At Dagger, we’ve been listening to the community and working on ways to simplify GPU integration. With the latest updates to our documentation, we’re making it easier to use Fly.io and Lambda Labs to run GPU-enabled pipelines on-demand—saving you time, cost, and headaches.
Why GPUs and Pipelines Don’t Play Well Together
The integration of GPUs in CI/CD pipelines is far from straightforward. Here’s why:
Cost and Accessibility: GPUs are resource-intensive and expensive. Unlike CPUs, which can be virtualized and shared efficiently, GPUs are bound to specific hardware. Once a GPU is allocated to a container, it can’t easily be shared with other containers.
Limited Use Cases: Not every step in a pipeline needs a GPU. For example, tasks like linting or running unit tests can easily execute on CPUs, but steps involving machine learning inference or rendering demand GPU power.

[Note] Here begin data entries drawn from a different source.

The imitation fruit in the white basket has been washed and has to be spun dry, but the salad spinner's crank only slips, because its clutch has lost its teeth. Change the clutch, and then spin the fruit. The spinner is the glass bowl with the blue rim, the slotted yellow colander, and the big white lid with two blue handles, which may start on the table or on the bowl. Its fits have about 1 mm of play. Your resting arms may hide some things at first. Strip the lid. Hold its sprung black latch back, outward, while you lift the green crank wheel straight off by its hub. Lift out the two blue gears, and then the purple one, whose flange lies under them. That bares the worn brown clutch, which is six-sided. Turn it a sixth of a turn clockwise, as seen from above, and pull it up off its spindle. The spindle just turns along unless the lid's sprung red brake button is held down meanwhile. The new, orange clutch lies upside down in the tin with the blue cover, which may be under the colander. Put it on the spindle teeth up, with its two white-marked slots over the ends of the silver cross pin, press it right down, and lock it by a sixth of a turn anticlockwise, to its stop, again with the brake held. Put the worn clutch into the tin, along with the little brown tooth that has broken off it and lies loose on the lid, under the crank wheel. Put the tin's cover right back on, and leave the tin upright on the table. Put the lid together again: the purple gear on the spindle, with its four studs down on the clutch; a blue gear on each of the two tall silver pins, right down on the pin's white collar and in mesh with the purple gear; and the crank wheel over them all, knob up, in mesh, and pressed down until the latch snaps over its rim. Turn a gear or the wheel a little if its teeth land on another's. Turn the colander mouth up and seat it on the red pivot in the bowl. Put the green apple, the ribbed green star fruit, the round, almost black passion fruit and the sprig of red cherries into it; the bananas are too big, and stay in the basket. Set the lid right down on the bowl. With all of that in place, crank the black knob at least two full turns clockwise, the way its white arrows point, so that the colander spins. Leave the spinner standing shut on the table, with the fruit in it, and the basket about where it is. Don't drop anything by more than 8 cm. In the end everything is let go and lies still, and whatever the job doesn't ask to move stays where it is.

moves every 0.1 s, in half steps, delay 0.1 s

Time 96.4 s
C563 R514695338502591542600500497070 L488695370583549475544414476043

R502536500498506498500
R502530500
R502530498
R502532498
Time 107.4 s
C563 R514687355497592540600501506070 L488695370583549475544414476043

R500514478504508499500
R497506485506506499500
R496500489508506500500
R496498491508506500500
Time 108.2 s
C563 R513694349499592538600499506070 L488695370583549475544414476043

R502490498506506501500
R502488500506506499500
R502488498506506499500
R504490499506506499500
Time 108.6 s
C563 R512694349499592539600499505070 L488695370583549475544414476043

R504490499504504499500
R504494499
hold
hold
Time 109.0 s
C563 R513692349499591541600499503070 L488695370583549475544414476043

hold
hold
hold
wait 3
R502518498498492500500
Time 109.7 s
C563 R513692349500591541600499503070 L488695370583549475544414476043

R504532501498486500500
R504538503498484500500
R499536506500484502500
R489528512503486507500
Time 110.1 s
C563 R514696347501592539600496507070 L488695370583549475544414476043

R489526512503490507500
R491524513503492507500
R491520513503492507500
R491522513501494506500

This imbalance often leads to underutilized GPU resources.
Infrastructure Complexity: Setting up environments with GPU support, ensuring proper drivers are installed, and managing secure connections between local and remote resources add significant complexity to CI/CD workflows.
How Dagger Helps Simplify the use of a GPU in a Pipeline
With Dagger, you can offload GPU-specific tasks to remote runners like Fly.io or Lambda Labs, while keeping the rest of your pipeline local. Here’s how it works:
On-Demand GPU Usage: Deploy GPU resources only when needed for specific steps in your pipeline, avoiding the cost of running idle GPUs.

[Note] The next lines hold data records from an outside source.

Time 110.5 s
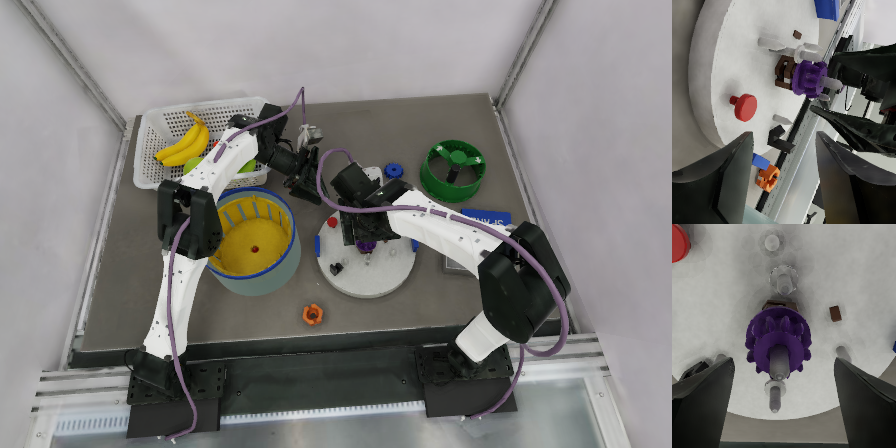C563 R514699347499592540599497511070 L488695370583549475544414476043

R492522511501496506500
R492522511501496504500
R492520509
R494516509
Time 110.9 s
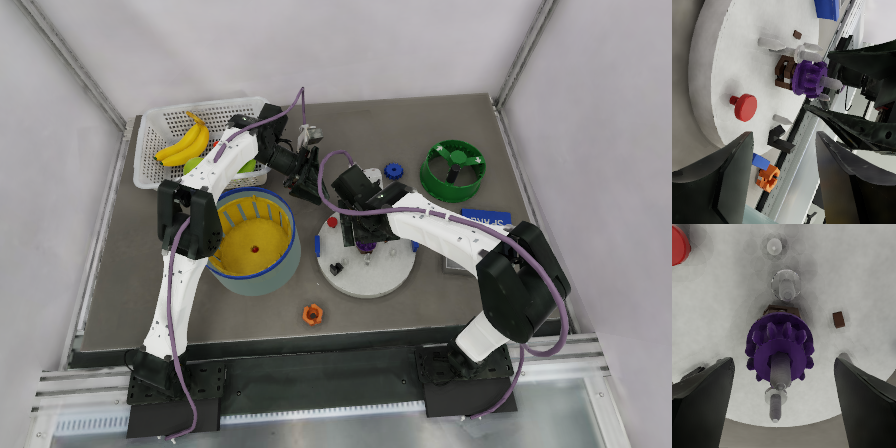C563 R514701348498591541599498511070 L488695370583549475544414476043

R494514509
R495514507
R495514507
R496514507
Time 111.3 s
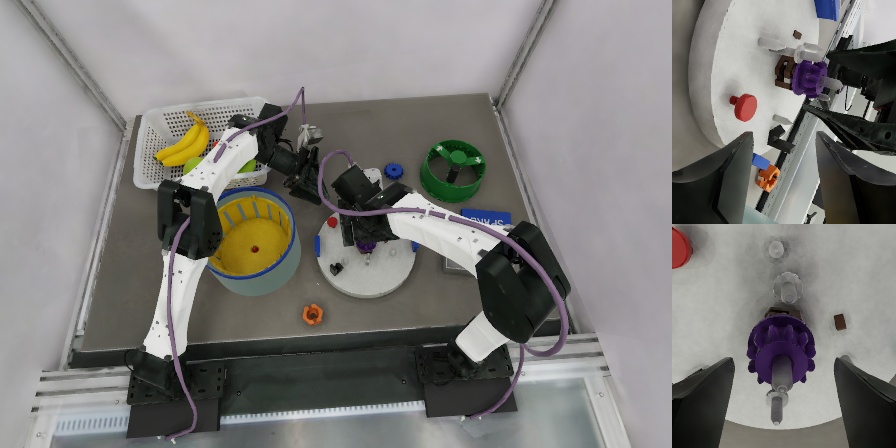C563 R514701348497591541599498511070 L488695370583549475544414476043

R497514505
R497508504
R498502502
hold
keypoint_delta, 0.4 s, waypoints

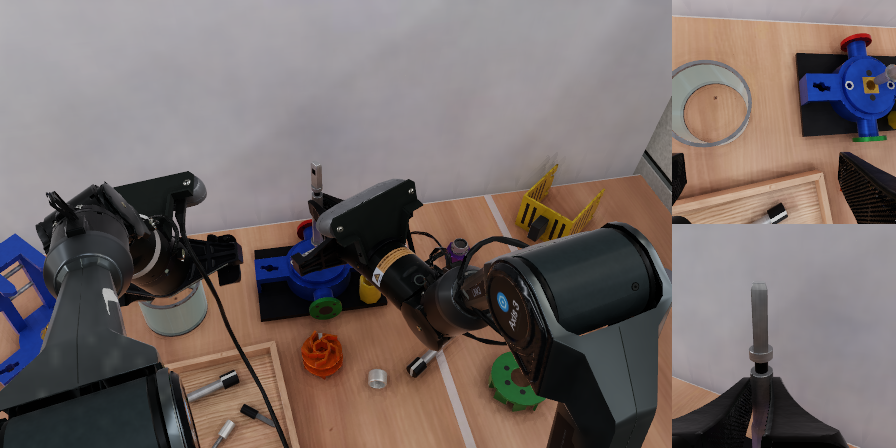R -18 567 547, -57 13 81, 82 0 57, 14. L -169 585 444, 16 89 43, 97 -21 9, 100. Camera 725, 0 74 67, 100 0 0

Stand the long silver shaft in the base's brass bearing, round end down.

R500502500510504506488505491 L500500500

Persistent Caching: Looking at the cost of accessing a GPU, you don’t want to re-run the entire pipeline every time. Dagger transparently runs the part of the pipeline that changed.
Infrastructure Agnosticity: Everything in a Dagger pipeline runs inside a container, so you don’t have to deal with dependency management no matter if the pipeline runs locally on a remote infrastructure.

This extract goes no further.